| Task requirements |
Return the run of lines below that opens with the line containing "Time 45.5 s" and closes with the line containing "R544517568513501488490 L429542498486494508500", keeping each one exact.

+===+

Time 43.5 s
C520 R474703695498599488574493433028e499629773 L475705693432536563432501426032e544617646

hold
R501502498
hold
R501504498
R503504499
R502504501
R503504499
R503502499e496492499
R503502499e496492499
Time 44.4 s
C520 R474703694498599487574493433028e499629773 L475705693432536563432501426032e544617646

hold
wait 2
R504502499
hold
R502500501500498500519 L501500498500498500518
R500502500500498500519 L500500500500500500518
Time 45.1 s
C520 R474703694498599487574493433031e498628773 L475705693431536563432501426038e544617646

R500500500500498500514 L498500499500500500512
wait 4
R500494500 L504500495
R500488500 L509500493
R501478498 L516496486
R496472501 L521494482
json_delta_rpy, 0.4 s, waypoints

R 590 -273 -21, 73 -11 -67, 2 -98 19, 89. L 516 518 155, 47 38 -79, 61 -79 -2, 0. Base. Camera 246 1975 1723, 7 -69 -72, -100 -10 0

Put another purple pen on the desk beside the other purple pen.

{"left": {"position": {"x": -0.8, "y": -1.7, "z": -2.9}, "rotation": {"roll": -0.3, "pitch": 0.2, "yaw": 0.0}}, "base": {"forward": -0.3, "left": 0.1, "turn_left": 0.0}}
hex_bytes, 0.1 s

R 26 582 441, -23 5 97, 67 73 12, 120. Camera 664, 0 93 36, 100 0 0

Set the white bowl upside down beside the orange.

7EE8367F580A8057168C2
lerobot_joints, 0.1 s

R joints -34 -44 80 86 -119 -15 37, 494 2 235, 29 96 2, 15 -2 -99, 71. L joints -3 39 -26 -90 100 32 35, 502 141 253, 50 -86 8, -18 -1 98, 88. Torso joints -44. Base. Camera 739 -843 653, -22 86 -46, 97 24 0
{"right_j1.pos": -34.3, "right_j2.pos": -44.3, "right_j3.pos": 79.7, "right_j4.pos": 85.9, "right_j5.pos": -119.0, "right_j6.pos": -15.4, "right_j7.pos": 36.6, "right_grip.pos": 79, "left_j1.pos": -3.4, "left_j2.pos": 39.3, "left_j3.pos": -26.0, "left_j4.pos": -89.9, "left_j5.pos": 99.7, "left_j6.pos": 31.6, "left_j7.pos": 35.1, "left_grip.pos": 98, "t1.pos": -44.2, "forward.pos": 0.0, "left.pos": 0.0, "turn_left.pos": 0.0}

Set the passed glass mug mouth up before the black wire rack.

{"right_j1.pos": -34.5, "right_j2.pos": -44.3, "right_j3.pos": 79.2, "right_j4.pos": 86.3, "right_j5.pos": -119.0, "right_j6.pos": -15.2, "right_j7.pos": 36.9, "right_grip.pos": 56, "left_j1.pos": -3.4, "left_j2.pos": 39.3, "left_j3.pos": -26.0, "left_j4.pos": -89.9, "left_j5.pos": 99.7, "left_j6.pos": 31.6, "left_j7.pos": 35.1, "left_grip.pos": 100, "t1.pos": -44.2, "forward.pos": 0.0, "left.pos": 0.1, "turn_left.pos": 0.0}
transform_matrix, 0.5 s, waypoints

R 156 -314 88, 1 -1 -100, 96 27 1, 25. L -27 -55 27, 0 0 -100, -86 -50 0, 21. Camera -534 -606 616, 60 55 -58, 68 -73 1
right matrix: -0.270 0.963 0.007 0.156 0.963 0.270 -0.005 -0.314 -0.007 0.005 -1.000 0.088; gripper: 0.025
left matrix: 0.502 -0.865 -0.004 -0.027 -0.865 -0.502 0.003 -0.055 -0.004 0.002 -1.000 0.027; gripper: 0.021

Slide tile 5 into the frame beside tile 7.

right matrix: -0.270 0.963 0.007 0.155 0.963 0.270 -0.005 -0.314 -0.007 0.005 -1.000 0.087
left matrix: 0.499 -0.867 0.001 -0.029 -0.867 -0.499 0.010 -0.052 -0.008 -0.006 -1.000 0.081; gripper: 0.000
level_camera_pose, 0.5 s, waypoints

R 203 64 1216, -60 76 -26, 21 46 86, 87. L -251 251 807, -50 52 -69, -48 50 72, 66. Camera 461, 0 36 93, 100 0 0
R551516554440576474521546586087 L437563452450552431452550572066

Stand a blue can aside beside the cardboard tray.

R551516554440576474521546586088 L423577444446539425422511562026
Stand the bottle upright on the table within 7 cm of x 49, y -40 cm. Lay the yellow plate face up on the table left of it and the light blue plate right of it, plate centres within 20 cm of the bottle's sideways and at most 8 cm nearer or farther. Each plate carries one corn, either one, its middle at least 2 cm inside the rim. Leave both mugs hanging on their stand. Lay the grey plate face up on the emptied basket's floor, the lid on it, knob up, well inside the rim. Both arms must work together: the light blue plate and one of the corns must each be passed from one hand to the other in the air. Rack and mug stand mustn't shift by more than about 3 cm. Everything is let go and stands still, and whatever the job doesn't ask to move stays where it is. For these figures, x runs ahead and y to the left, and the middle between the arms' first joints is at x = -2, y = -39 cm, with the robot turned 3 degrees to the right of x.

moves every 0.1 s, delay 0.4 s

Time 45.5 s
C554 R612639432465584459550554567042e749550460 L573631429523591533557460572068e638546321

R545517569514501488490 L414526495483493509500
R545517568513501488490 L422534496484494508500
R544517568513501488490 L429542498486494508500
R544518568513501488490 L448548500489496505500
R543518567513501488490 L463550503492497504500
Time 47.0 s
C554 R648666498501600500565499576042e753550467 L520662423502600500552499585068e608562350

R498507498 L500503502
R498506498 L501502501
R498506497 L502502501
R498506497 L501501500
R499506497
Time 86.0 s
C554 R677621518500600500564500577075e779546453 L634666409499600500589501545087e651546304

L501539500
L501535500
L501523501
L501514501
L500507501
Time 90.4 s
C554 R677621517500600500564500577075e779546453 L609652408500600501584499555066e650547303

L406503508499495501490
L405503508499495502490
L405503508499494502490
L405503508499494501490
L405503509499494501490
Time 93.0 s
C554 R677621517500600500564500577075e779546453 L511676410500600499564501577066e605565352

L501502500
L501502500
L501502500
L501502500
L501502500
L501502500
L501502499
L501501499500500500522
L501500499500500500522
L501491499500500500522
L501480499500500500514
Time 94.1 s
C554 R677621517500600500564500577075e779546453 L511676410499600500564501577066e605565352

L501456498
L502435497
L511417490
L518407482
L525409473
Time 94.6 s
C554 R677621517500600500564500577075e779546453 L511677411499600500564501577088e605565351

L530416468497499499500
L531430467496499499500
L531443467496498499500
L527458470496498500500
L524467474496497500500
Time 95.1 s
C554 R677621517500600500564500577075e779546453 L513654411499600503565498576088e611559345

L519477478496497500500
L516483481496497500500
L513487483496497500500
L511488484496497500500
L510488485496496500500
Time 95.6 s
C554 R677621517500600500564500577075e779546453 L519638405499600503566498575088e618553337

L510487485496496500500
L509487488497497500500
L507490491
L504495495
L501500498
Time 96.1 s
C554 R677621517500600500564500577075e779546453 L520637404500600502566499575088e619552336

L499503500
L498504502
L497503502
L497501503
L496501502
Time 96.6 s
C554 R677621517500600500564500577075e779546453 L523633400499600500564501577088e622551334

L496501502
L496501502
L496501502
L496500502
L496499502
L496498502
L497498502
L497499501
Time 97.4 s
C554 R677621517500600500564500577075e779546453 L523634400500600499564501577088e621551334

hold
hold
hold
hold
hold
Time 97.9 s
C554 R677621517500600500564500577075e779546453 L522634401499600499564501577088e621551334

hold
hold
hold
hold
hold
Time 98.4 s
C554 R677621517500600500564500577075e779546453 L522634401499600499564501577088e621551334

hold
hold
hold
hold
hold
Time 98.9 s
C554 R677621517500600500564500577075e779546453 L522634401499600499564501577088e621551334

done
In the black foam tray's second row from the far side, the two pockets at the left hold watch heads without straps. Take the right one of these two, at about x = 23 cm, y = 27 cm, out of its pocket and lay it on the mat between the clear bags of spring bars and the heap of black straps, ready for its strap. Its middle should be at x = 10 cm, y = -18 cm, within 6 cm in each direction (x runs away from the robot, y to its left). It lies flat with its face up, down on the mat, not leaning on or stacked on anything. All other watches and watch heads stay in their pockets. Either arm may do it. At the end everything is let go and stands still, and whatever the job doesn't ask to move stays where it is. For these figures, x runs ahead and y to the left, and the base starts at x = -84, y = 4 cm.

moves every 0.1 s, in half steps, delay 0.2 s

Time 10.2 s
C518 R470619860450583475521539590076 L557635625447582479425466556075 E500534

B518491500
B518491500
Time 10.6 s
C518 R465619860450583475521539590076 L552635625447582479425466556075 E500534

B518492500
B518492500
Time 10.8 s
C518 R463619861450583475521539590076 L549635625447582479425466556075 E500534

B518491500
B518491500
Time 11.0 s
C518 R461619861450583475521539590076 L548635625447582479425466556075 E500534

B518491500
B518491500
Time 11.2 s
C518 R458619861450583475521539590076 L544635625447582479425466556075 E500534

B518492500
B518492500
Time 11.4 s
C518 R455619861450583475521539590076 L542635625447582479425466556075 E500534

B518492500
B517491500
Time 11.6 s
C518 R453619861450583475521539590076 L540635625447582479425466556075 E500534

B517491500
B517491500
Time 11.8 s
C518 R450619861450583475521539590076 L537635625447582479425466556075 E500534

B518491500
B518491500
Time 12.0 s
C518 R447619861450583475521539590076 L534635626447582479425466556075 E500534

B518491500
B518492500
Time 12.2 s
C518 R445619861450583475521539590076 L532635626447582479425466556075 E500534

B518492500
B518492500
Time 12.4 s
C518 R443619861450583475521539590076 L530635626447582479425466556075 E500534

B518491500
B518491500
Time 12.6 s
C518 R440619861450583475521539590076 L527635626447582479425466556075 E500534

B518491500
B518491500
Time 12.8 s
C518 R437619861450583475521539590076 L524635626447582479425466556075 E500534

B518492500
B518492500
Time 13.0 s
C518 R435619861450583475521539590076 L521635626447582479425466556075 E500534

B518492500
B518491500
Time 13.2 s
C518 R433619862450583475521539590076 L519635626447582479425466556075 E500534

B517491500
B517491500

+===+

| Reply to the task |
Time 45.5 s
C554 R612639432465584459550554567042e749550460 L573631429523591533557460572068e638546321

R545517569514501488490 L414526495483493509500
R545517568513501488490 L422534496484494508500
R544517568513501488490 L429542498486494508500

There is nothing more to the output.